The silence of the Hürtgen Forest was heavier than the shelling.

For three days, the artillery had pounded the treeline until the earth looked like the surface of the moon, churned into a freezing slurry of gray mud and splintered pine. Now, the guns had stopped. The Germans had pulled back to the ridge, leaving the valley to the dead and the victorious.

Private First Class Jack “Sully” Sullivan sat on a stump, scraping the mud off his boots with a bayonet. He was twenty-two, from a corn farm outside of Des Moines, Iowa. But looking at his face—hollow-cheeked, eyes rimmed with the thousand-yard stare—you’d guess he was forty.

“Souvenir time, Sully?”

Sully looked up. It was Miller, a fresh replacement who still had the shine on his helmet. Miller was grinning, holding up a German Luger pistol he’d pulled off a corpse near the creek.

“Careful with that, kid,” Sully grunted, spitting a stream of tobacco juice into the snow. “Booby traps. Jerry likes to leave a grenade under the good stuff.”

“It’s clean,” Miller said, turning the gun over. “Going to trade this for a bottle of cognac in Paris. You coming?”

“Yeah. In a minute.”

Sully stood up. His joints popped. The cold in the Ardennes didn’t just sit on your skin; it got into your marrow. He walked slowly through the debris field. He wasn’t looking for guns. He was looking for watches. A good German watch could buy a lot of things. It could buy silence. It could buy a warm bed for a night.

He spotted a patch of field grey uniform half-buried in a drift of snow near a shattered oak tree.

Sully approached cautiously. He poked the body with the toe of his boot. No movement.

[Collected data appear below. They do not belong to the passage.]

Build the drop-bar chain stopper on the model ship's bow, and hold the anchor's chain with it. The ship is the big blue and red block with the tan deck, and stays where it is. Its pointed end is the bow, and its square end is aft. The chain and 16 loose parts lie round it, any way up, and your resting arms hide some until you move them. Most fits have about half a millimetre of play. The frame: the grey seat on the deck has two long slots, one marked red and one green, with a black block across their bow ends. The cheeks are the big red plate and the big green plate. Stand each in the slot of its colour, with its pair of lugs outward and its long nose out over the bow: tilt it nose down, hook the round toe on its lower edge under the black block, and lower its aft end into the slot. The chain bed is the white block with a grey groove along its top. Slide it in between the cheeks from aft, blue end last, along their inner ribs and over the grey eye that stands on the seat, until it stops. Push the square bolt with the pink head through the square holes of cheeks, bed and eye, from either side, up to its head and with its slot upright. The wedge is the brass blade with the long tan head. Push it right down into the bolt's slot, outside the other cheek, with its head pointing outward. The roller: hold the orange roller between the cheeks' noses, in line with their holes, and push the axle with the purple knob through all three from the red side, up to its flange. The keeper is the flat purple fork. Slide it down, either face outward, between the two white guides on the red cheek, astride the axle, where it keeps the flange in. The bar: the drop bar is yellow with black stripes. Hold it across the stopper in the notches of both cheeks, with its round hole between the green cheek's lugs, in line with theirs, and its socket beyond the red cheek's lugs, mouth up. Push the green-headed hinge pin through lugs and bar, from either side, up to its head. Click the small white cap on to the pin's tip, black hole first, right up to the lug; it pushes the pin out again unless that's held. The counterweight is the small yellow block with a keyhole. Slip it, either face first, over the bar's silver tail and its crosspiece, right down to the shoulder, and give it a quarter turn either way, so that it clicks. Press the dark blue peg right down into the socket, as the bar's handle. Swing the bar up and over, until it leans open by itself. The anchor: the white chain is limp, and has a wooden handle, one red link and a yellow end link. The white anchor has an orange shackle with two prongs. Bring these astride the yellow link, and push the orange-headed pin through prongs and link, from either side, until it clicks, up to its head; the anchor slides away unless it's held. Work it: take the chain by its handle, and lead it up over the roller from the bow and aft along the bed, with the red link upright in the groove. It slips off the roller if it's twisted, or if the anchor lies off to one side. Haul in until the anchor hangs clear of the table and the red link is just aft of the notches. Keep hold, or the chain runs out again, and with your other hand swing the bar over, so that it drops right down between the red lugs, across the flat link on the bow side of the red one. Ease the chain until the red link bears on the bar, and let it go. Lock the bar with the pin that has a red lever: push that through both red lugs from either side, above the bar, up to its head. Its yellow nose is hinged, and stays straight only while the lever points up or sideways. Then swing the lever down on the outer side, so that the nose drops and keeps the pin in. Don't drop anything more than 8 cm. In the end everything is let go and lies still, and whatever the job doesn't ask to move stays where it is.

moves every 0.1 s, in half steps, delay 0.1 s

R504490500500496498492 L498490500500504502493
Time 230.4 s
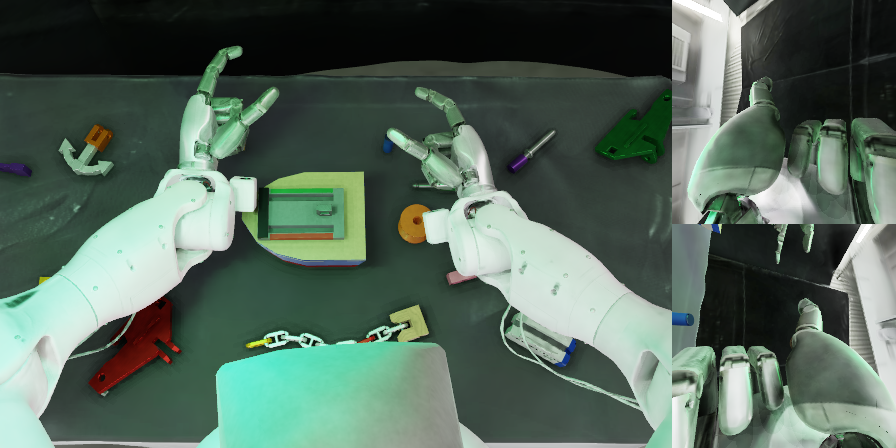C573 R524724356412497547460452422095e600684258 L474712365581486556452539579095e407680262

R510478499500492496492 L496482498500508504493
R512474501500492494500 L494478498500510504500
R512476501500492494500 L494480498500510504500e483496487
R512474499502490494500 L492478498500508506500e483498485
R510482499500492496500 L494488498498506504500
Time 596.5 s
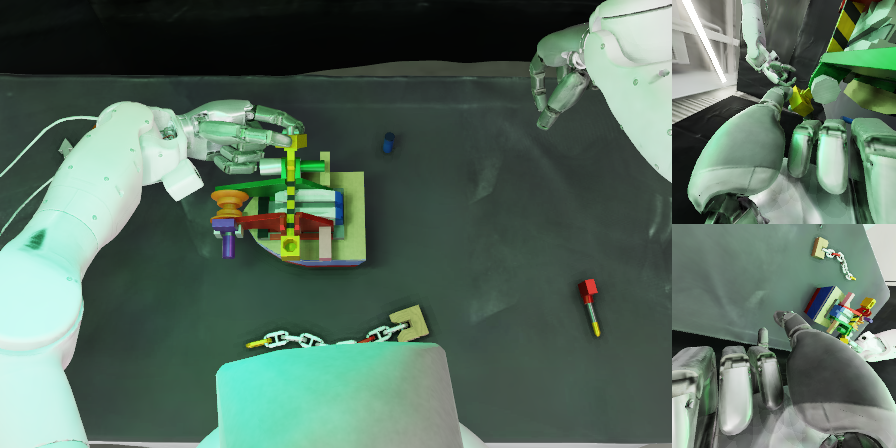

He knelt down. The German was lying on his back, eyes open, staring up at the leaden sky. He was young. They were all getting younger these days. This one couldn’t have been more than seventeen. Peach fuzz on his upper lip. His helmet was too big for his head, the chinstrap hanging loose.

“Sorry, Fritz,” Sully muttered. It was a ritual apology. He didn’t hate them individually. He hated Them—the faceless grey wall trying to kill him. But this? This was just a boy who zigged when he should have zagged.

Sully patted down the pockets. He found a pack of cigarettes (stale), a lighter (broken), and a wallet.

He opened the wallet. No money. Just an ID card—Heinrich Weber, Gefreiter—and a photograph.

Sully looked at the photo. It was a black-and-white portrait of a woman standing in front of a farmhouse. She looked sturdy, worn down by work, wearing a floral apron. She wasn’t smiling, but her eyes were kind. She looked exactly like Mrs. Gable, the woman who ran the bakery back in Des Moines.

“Your mama, huh?” Sully whispered.

He started to shove the wallet into his pocket—the leather was good quality—when his fingers brushed against paper.

Tucked behind the ID card was a folded envelope. It wasn’t sealed. It was stamped and addressed, ready to go, but the boy had died before the mail truck came.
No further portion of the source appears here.